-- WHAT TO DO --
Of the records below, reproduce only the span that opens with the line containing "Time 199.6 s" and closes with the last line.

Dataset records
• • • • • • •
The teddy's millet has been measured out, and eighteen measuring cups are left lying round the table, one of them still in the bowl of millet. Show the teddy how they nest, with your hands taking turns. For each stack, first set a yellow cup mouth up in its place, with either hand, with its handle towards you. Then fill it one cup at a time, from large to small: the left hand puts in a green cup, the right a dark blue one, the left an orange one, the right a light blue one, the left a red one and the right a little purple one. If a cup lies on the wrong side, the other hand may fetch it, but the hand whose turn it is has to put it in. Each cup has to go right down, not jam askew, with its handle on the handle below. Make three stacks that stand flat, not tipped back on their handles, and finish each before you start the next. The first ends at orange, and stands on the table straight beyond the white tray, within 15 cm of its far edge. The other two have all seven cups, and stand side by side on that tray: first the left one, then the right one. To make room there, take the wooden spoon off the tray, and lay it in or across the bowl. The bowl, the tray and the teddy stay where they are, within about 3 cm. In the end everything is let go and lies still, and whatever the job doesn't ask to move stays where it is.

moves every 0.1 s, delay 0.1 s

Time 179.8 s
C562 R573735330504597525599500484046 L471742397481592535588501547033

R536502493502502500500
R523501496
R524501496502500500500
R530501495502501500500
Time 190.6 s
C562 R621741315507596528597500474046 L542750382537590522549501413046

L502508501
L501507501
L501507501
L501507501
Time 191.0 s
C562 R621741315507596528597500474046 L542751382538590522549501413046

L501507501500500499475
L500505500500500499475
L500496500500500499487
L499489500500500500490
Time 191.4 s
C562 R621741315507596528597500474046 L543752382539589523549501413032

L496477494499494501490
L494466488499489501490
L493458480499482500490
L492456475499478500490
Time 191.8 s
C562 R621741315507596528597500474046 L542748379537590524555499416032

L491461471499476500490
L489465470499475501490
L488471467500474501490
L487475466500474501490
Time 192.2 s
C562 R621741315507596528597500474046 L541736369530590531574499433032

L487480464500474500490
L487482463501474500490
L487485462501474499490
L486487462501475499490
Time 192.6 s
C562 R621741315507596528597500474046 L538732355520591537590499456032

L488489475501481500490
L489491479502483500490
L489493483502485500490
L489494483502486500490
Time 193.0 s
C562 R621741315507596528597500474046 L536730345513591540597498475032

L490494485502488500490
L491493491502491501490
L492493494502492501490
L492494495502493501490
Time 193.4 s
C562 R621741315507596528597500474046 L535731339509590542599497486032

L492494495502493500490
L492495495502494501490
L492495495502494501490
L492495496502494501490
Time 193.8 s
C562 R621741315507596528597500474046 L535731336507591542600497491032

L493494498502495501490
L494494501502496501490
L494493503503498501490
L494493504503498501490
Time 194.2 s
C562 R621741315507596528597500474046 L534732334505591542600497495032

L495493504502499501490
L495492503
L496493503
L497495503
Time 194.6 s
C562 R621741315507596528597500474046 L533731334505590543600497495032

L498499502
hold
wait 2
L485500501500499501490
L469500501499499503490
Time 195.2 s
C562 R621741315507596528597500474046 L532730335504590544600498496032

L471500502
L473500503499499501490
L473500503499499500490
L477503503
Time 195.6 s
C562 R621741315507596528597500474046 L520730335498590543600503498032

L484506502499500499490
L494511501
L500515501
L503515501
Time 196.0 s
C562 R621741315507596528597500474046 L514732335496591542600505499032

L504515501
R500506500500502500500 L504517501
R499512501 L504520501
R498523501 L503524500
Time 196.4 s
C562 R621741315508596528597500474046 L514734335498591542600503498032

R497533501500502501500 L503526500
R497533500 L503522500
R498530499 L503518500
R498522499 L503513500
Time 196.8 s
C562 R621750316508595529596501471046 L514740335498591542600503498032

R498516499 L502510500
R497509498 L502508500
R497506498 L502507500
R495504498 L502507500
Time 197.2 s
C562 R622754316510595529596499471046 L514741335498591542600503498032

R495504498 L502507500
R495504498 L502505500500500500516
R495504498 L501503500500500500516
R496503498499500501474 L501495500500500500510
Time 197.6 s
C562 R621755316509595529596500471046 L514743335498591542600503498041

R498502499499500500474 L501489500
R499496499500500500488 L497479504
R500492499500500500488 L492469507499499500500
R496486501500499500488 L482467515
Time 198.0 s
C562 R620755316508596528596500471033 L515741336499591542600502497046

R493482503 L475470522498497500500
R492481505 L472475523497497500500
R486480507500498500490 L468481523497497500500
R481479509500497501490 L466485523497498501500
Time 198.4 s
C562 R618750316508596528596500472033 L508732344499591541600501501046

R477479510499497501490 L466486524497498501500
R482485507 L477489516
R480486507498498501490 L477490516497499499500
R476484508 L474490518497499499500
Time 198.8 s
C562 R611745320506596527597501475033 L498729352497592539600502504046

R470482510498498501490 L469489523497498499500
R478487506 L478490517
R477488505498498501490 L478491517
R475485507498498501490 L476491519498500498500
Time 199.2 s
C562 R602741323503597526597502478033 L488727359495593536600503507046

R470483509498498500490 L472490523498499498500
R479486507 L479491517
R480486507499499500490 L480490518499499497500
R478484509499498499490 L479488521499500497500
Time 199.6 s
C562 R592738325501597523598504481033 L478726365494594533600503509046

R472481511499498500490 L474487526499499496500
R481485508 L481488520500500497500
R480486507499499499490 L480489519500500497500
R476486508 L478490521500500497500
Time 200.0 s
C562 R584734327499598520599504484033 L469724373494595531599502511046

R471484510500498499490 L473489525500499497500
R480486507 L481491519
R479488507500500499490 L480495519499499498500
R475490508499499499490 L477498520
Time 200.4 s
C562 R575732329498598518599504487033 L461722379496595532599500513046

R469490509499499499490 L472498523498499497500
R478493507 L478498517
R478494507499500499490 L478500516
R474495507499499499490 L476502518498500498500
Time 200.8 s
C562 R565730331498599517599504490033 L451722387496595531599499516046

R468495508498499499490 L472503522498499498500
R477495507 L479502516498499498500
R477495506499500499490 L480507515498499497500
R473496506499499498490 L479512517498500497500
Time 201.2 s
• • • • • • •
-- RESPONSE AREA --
Time 199.6 s
C562 R592738325501597523598504481033 L478726365494594533600503509046

R472481511499498500490 L474487526499499496500
R481485508 L481488520500500497500
R480486507499499499490 L480489519500500497500
R476486508 L478490521500500497500
Time 200.0 s
C562 R584734327499598520599504484033 L469724373494595531599502511046

R471484510500498499490 L473489525500499497500
R480486507 L481491519
R479488507500500499490 L480495519499499498500
R475490508499499499490 L477498520
Time 200.4 s
C562 R575732329498598518599504487033 L461722379496595532599500513046

R469490509499499499490 L472498523498499497500
R478493507 L478498517
R478494507499500499490 L478500516
R474495507499499499490 L476502518498500498500
Time 200.8 s
C562 R565730331498599517599504490033 L451722387496595531599499516046

R468495508498499499490 L472503522498499498500
R477495507 L479502516498499498500
R477495506499500499490 L480507515498499497500
R473496506499499498490 L479512517498500497500
Time 201.2 s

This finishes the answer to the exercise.